Onward to Cleveland

Navigating through towering weeds and trudging across rapidly melting snow, the remnants of the Republic Rubber facility emerged. This deteriorated complex is a testament to the impacts of globalization, mechanization, and corporate cost-cutting once tires and hoses are produced for the automotive and aerospace sectors. At its zenith, Republic employed 2,300 individuals with a payroll of $4 million. However, it succumbed in 1989, concluding a decade-long struggle under an employee buyout.

Republic Rubber’s plight is not unique. Situated in Youngstown, Ohio, a city once emblematic of the Rust Belt’s decline, it now undergoes a revival. Fueled partially by a surge in domestic oil and gas production, resulting in over a billion dollars in new industrial investment and a flourishing downtown adorned with new apartments, restaurants, and breweries, the city has undergone a remarkable transformation.

Moreover, the numerous vacant and abandoned industrial sites that previously marked every entrance to Youngstown’s city center have been demolished. Some have given way to industrial parks and recreational facilities, while ambitious plans for additional green spaces and urban development have been proposed elsewhere.
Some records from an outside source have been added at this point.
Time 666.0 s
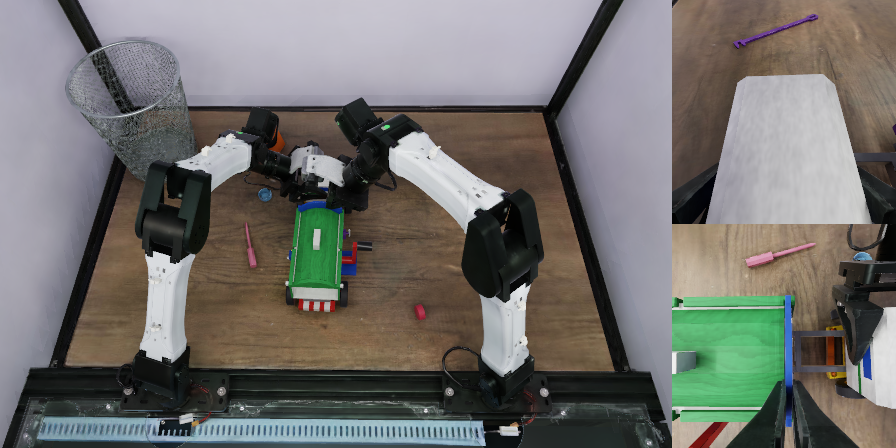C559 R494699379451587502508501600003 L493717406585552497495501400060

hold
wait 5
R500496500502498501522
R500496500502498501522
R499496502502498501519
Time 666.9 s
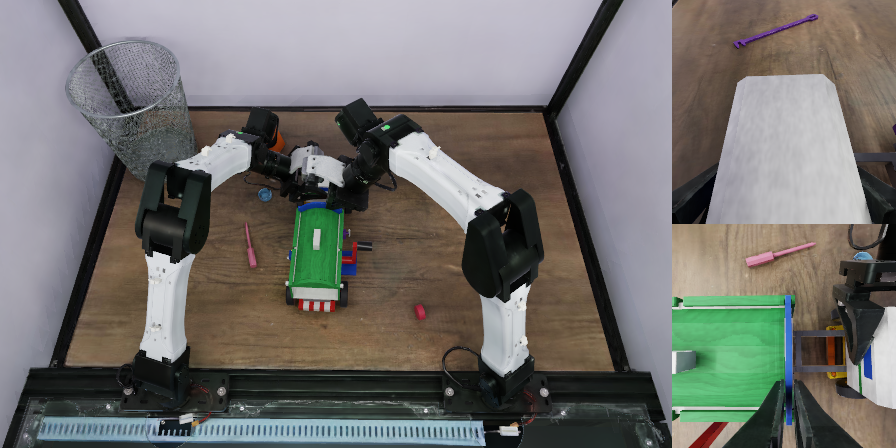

In the evening, I revisited the Newburgh Masonic Temple in Cleveland’s Mile Park neighborhood. A prominent city landmark, its distinctive brick and terra cotta facade was erected in 1916, gracing what was once the village of Newburgh’s public square.

Like other inner-city neighborhoods in Cleveland, Miles Park witnessed a substantial decline in population and status during the latter half of the 20th century, coinciding with the relocation, downsizing, or outright closure of much of the surrounding industry. The temple remained in use until 1977, when it merged with a lodge in Brecksville.

Large-scale industrial abandonment, such as at National Acme, is infrequent. Once a major manufacturer of machine tools in the United States, National Acme in Cleveland originated from the merger of two notable machine tool manufacturers: the Cleveland Twist Drill Company and the National Acme Company.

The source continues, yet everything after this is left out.